Два соломенных тюфяка. В настоящий момент без навязчивых сожителей. Благодаря хорошим отношениям д-ра Шпрингера с отделом гигиены мы смогли отдать их на дезинсекцию в старую пивоварню. Они там делают это газом. Циклон Б. Чрезвычайно эффективно.
Подушек у нас, разумеется, нет. Скатываешь свою одежду и кладешь под голову. В тюрьме не требуются заглаженные стрелки на брюках.
Я мог бы раздобыть для нас настоящие подушки. Пуховые одеяла. Я знаменитость класса А, это дает доступ к таким вещам. Но Ольга решительно против того, чтобы мы пользовались преимуществами.
– Это было бы нечестно, – говорит она.
Она последний человек, который еще верит в справедливость. За это я ее и люблю.
Мы и без подушек спим неплохо. Если не видим сны.
Чемодан в качестве комода. Обычный терезинский заменитель мебели. Не очень большой, но для нашего имущества хватает. И когда погонят на транспорт, чемодан всегда под рукой.

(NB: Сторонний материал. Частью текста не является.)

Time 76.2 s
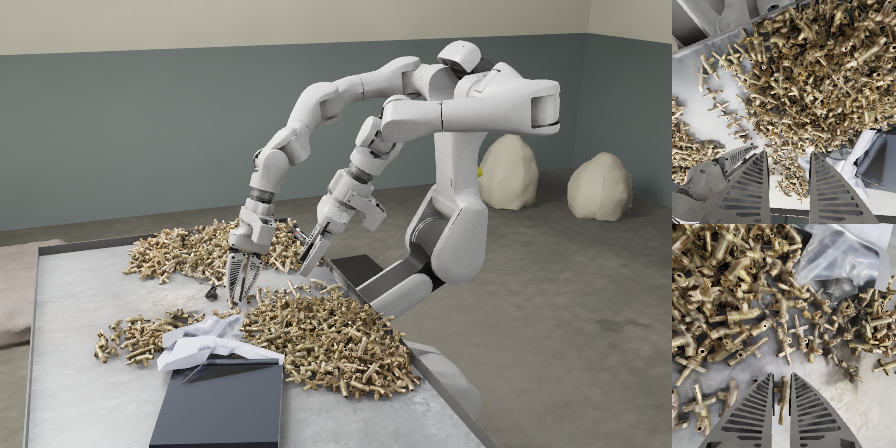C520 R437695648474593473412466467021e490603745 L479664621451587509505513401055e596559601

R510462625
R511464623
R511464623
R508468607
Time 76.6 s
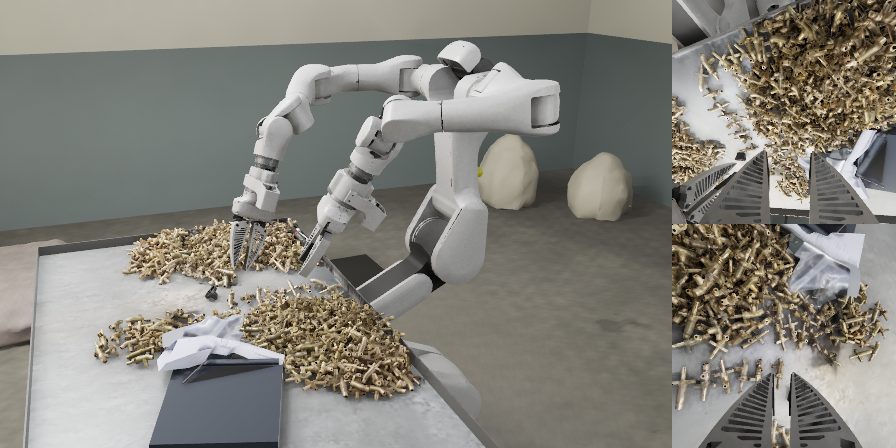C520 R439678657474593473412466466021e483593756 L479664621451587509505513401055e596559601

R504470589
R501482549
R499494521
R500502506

Два стула. Один из благородной квартиры. С резной спинкой. На сиденье остатки желтой бархатной обивки. Другой – табуретка – начинал историю своей жизни, скорее всего, в крестьянском хозяйстве. Не элегантный, но массивный. Следовательно, забронирован для меня.

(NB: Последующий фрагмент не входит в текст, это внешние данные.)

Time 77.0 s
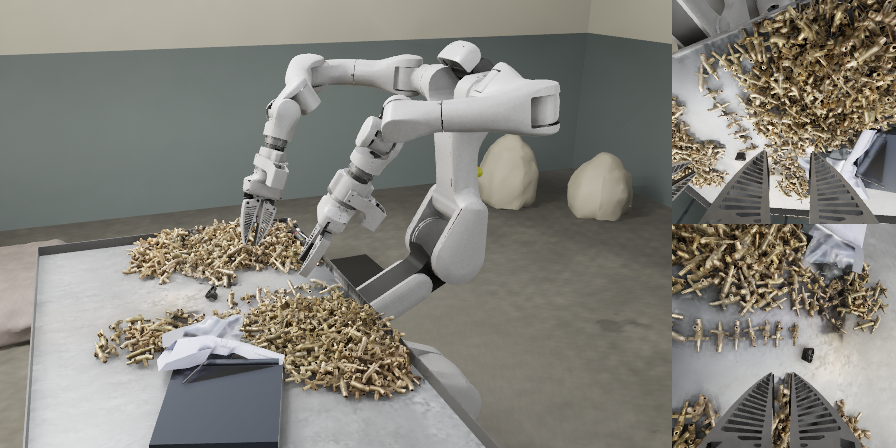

Стол, составленный из двух ящиков из-под маргарина. На них написано „VYNIKAJĺCĺ KVALITY“, что я перевожу как „высший сорт“. Кто ценит иронию, приедет в Терезин за свой счет.
Эти ящики – наш сейф. Для незаменимых вещей.
Кусочек мыла. Баночка с зубным порошком. Зубная щетка. Вторую у нас украли. Мы долго философствовали на сей счет, какое отношение к гигиене может иметь вор.
Огрызок карандаша. Школьная тетрадь в линейку с парой чистых листов. Упражнения по чешскому языку, густо правленные красными чернилами.
Ольгины швейные принадлежности с единственной – бесценной – иголкой.
Две жестяные тарелки, один судок из трех отделений – одно поверх другого. Два стакана. Настоящее стекло, к сожалению. Если один разобьется, трудно будет заменить. Железная кружка, снизу совсем закопченная. Мы греем в ней воду. Если найдешь настоящую траву, можно уговорить себя, что пьешь чай.
Две ложки. Две вилки. Два ножа. Один из них с манией величия. В лучшем случае сплав альпака, но пытается имитировать благородное серебро. Вместе с витиеватой монограммой. На ручке выгравированы буквы „Б.Т.“. Мы много часов потратили на то, чтобы придумать, что за инициалы это могут быть. Вечера здесь длинные – после того, как в восемь начинается комендантский час. „Барон Тренк“, говорили мы, или „Бертольт Трехт“. Правильное решение приходит мне в голову только сейчас. „Будешь Там“.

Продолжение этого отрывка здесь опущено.